En América, los últimos ejemplos del fenómeno fueron el triunfo en la primera vuelta del fundamentalista evangélico costarricense Fabricio Alvarado, peligro conjurado en el ballotage, y el sismo electoral con epicentro en Quebec que sacudió a la rica, diversa y elegante Canadá.
Las incertidumbres y miedos que genera esta etapa traumática de la globalización desgastan a las dirigencias políticas tradicionales, abriendo paso a nuevas demagogias. A eso se suma la reacción agresiva y recalcitrante contra el acelerado reconocimiento a las diversidades étnicas, culturales y sexuales.

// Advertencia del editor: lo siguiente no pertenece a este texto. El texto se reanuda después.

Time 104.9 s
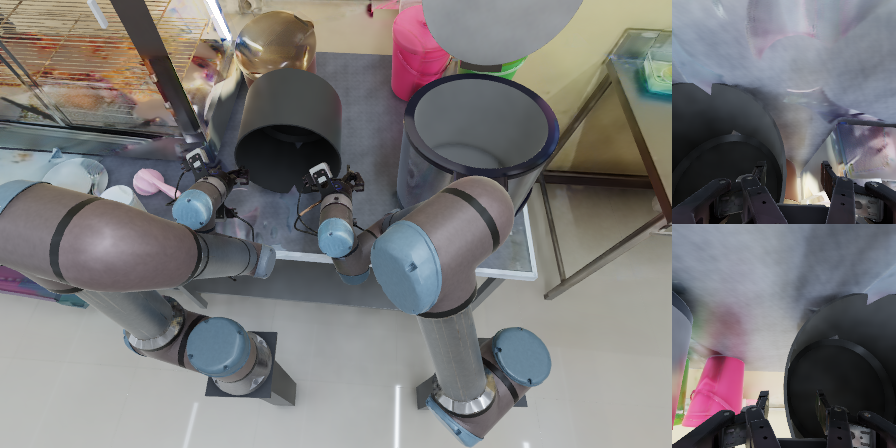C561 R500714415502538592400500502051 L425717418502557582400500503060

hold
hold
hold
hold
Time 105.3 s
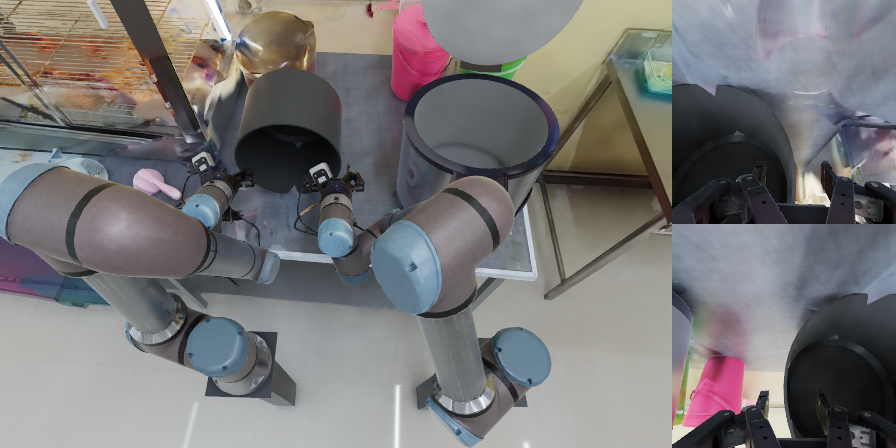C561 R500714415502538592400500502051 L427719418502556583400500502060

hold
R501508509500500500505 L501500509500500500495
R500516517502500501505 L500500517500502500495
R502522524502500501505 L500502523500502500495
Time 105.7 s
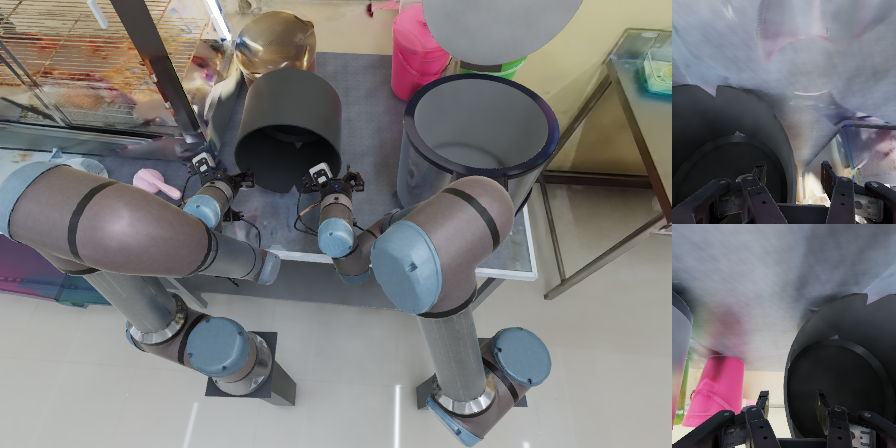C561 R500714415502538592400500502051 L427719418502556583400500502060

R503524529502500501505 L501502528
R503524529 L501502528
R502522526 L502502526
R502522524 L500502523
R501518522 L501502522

Con su discurso homofóbico, la demagogia militarista conquista el fervor de los sectores que confunden el respeto a la diversidad sexual con un “plan para homosexualizar al mundo”. A esas causas de escala global, Brasil agrega la decadencia ética de su propia dirigencia, expresada en la corrupción que financió la política durante décadas y ahora allana el camino a quienes proponen patear tableros, aunque sean tipos vulgares con discursos violentos. Y la corrupción es el único marco en el que el voto a Bolsonaro resulta razonable, por ser uno de los pocos legisladores que no han sido salpicados por el “mensalao” ni por el “petrolao” ni por ningún otro escándalo.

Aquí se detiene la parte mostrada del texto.